一本の武器しか持たない長秀に対し、阿吽は二本持っている。
しかも阿吽は多少の切り傷を無視しながら、攻撃に重きを置いていた。
そのせいか阿吽の攻撃する左腕は、最早肘を司るアクチュエーターは壊れ、既にだらんと垂れている状態までダメージを与えている。
しかし肩から先は動くので、時折腕を振り回すように攻撃をしていた。
「そろそろ潮時ですかね」
「腕を壊せば、遠距離攻撃のみになる。
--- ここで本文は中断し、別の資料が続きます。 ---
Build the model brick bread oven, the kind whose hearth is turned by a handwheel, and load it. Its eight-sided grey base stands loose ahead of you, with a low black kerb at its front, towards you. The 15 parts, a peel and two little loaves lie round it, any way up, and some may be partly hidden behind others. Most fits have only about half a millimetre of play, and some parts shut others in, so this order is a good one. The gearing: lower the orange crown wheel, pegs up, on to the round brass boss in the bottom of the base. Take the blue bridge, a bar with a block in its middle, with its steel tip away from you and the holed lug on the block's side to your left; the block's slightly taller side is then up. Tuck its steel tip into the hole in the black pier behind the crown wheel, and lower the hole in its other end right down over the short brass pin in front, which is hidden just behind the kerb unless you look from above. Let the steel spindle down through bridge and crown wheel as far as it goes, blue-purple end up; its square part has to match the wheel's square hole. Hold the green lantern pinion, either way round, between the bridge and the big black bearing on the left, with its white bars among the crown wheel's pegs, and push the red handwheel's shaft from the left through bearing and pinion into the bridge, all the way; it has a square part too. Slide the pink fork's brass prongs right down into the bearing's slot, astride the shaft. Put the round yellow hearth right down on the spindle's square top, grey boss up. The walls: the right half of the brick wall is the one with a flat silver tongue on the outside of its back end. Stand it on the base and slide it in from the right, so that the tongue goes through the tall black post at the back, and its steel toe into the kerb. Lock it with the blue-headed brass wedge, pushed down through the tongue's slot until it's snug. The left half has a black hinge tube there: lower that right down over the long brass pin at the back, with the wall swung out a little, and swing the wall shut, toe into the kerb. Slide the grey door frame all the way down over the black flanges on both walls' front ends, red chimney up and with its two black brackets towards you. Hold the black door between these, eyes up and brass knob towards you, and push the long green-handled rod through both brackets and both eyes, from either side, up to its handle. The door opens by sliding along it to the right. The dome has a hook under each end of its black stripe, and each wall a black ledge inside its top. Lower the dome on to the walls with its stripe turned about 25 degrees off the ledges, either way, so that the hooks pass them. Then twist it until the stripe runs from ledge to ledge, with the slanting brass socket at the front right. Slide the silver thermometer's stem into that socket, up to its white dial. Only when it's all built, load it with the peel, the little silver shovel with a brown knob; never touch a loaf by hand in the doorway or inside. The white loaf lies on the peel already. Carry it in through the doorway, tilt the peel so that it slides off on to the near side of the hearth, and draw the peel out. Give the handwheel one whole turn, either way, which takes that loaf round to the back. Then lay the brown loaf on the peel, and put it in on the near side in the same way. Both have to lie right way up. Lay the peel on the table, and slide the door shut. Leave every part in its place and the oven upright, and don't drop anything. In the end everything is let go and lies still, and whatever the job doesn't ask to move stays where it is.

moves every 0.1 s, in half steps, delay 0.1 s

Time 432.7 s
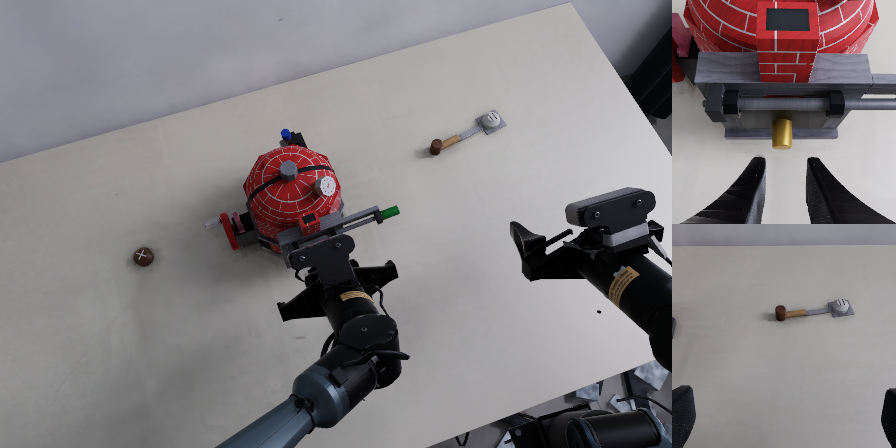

阿吽よ」
「承知しました」
肩関節を狙い、スティレットを下からねじ込もうとする阿吽。
混乱する加藤と藤堂だったが、博士が突然振り返った。
「心配無いのだよ」
肩のビーム砲が突然動くと、阿吽の腹目掛けて発射された。
後ろへ吹き飛ぶ阿吽は、ゴロゴロと地面を転がっていく。
「貴様!」
それを見た長秀がキレるが、こちらも同様に肩のビーム砲が突然動き始め、攻撃を諦めて距離を取った。
「博士!凄いじゃないか!」
「何もしてないのに、どうやって当てたのさ!?」
阿吽を倒し一矢報いた二人は、興奮しながら博士を称賛する。
しかし博士は表情を変えず、淡々と説明を始めた。
「考え方を変えたのだよ。小生が狙っても当たらないのなら、コンピューターにやらせれば良い。システムを構築して、動く物にオートで狙うようにしたのだ」
「ほ、ほう?マニュアルからオートに変更したって事ね」
あまりよく分からないが、とりあえず頷いておこう。
加藤と藤堂は、分かる範囲の説明でそう受け取った。
「阿吽!」
「大丈夫です。ダガーは壊れてしまいましたが、身体は無事です」
油断は禁物という言葉を胸に行動していた阿吽は、ビーム砲が動くや否や砲口の先が何処に向いているのかを見抜き、ダガーを間に挟んだ。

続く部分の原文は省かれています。